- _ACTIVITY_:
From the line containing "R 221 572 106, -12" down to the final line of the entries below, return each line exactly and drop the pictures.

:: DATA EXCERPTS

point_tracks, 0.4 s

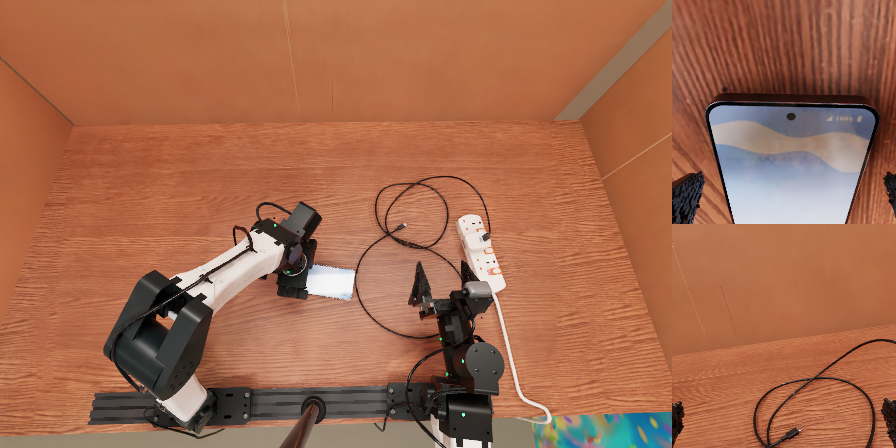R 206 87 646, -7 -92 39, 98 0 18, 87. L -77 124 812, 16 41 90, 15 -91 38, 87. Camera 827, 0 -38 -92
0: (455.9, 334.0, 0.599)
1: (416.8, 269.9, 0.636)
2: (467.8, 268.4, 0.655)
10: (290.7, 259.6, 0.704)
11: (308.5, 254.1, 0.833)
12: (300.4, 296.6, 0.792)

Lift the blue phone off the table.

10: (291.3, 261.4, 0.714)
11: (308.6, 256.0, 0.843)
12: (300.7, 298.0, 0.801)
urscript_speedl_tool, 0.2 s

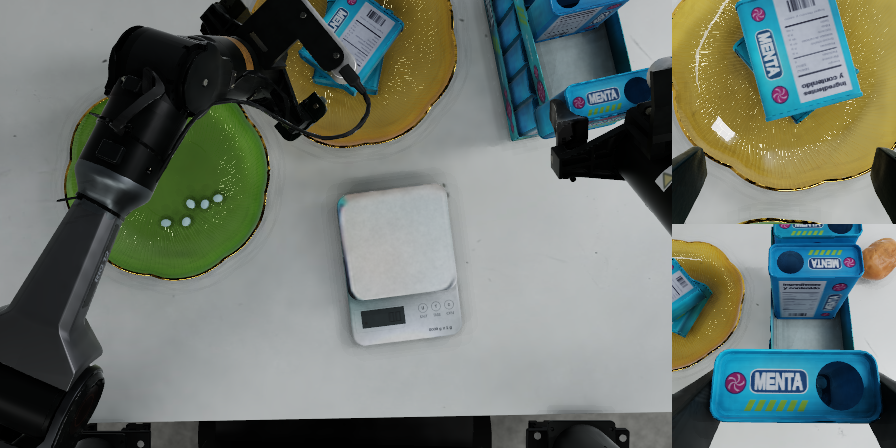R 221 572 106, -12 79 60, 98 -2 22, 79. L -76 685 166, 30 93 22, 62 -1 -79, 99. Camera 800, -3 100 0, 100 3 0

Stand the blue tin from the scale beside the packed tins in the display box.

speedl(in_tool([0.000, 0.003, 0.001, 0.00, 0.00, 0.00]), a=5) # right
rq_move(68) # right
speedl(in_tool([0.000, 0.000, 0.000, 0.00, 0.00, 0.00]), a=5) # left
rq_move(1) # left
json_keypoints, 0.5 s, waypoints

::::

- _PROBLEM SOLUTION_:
R 221 572 106, -12 79 60, 98 -2 22, 79. L -76 685 166, 30 93 22, 62 -1 -79, 99. Camera 800, -3 100 0, 100 3 0

Stand the blue tin from the scale beside the packed tins in the display box.

speedl(in_tool([0.000, 0.003, 0.001, 0.00, 0.00, 0.00]), a=5) # right
rq_move(68) # right
speedl(in_tool([0.000, 0.000, 0.000, 0.00, 0.00, 0.00]), a=5) # left
rq_move(1) # left
json_keypoints, 0.5 s, waypoints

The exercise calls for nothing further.